• JVM
    April 2, 2012

Monday at Microsoft Lang.NEXT

John Rose
We are having a blast at Microsoft Lang.NEXT.

For the record, I posted my talk about Java 8.

[Update 4/06] The videos are already coming out from Channel 9, including my talk on Java 8 (mostly about closures) and an update from Jeroen Frijters on hosting the JVM on .NET.

I recommend Martin Odersky’s keynote about new facilities for expression reflection in Scala. As befits a typeful language, the notation for what Lisp-ers think of as “backquote-comma” and F#-ers call code quotation is based on the type system. The amazing part (at least to me) is that there is no modification to the language parser: no special pseudo-operators or new brackets. I guess this is a generalization of C#’s special treatment of anonymous lambda expressions, added for LINQ.
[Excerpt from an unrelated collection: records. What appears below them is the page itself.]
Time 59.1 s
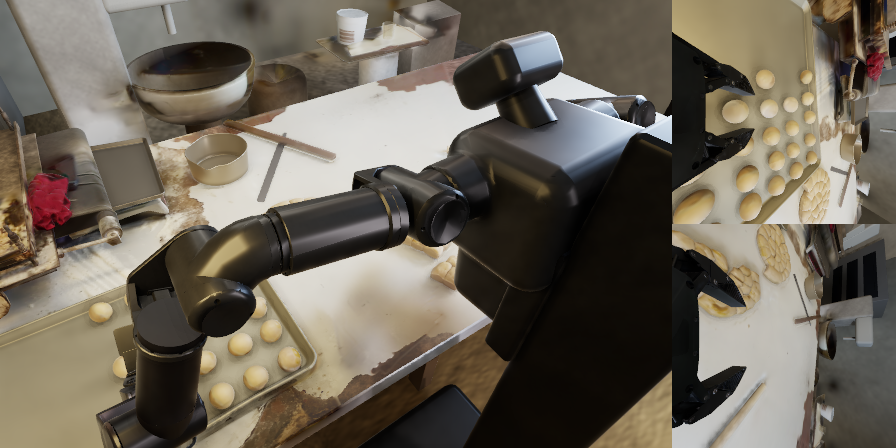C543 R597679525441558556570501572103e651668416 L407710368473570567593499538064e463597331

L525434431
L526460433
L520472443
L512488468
Here is an example based on the talk, showing a macro definition and its use of an typeful expression template:

def assert(cond: Boolean, msg: Any) = macro Asserts.assertImpl
object Asserts {
def raise(msg: Any) = throw new AssertionError(msg)
def assertImpl(c: Context)
(cond: c.Expr[Boolean], msg: c.Expr[Any]) : c.Expr[Unit] =
c.reify( if (!cond.eval) raise(msg.eval) )

The last code line is roughly comparable to a string template "if (!$cond) raise($msg)" or a Lisp backquote `(if (not ,cond) (raise ,msg)), but the Scala version is hygenically parsed, scoped, and typed. Note also the crucial use of path-dependent types (c.Expr) to allow compilers freedom to switch up their representations.

Speaking of C#, Mads Torgersen talked about new features in C# for asynchronous programming, the async and await keywords which go with the Task type pattern (which includes the varying notions of promise and future). You use async/await in nested pairs to shift code styles between coroutined (async) and blocking (awaited). The source notation is the same, but coroutined code is compiled using state machines. It is similar (but internally distinct) from the older generator/yield notation. To me it looks like a fruitful instance of the backquote-comma notational pattern.

Coroutines are a good way to break up small computations across multiple cores, so it is not surprising that they are a hot topic. Robert Griesemer’s talk on Go was a tour de force of iterative interactive development, in which he started with a serialized Mandelbrot image server and added 25% performance (on two cores: 200 ms to 160 ms) by small code changes to partition the request into coroutined tasks. Each task generated a line of the result image, so the adjustment was simple and natural. At a cost to interoperability, a segmented stack design allows tasks to be scheduled cheaply; fresh stacks start at 4 kilobytes. The use of CSP and a built-in channel type appear to guide the programmer around pitfalls associated with concurrent access to data structures. This is good, since Go data structures are low-level and C-like, allowing many potential race conditions.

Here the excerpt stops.